今回は基板のサイズをコンパクトに設計する為の大電流経路の配線方法をご紹介します。

まず、事例として図1のような簡単な回路の基板を設計するとします。

 

       20_1.jpg

図1簡単な例題回路

 

 

回路全体の電流値は120[A]で回路の中にはR1=400[mΩ]とR2=800[mΩ]が

並列に繋がっています。

 

この回路のメインラインが120[A]なので300[um]の銅箔厚の基板の場合、

1[mm]のパターンに流せる電流が10[A]なのでパターン幅が12[mm]必要となります。

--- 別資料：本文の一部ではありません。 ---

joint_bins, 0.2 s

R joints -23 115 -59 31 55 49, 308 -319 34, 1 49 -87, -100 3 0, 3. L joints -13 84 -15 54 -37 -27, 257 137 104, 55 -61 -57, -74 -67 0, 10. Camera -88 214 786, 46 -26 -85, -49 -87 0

よって、配線のスペースが充分に確保できるのであれば、

R1,R2へのパターン配線は図2のようにそれぞれ12[mm]で配線すれば、

まず問題ないと思います。


 

20_2.jpg

図2 図1の回路の基板設計例@

 

基板を更にコンパクトにする方法としてR1,R2への配線方法をオームの法則に

沿ってパターン幅の必要幅算出して少しずつパターン幅を細くしていく方法があります。

 

図1の回路図では、R1=400[mΩ], R2=800[mΩ]となっていますので、

分流の法則からR1に流れる電流I1=80[A], R2に流れる電流I2=40[A]となるので、

R1の経路で必要なパターン幅は8[mm], R2の経路で必要なパターン幅は4[mm]となります。

 

この時の基板設計例を図3に示します。

 

20_3.jpg

図3 オームの法則にしたがってパターン幅を決めた場合の設計例

 

 

図2の基板設計例ではR1,R2への経路の合計幅が24[mm]に対して、

図3の基板設計例ではR1,R2への経路の合計幅が12[mm]となり、

今回の設計例の比較では単純に12[mm]の省スペース化が可能となります。

 

1点注意しなければいけないことがあります。

枝分かれする前のメインのラインは確実に120[A]を流せる

12[mm]のパターン幅を確保する必要があるので注意して下さい。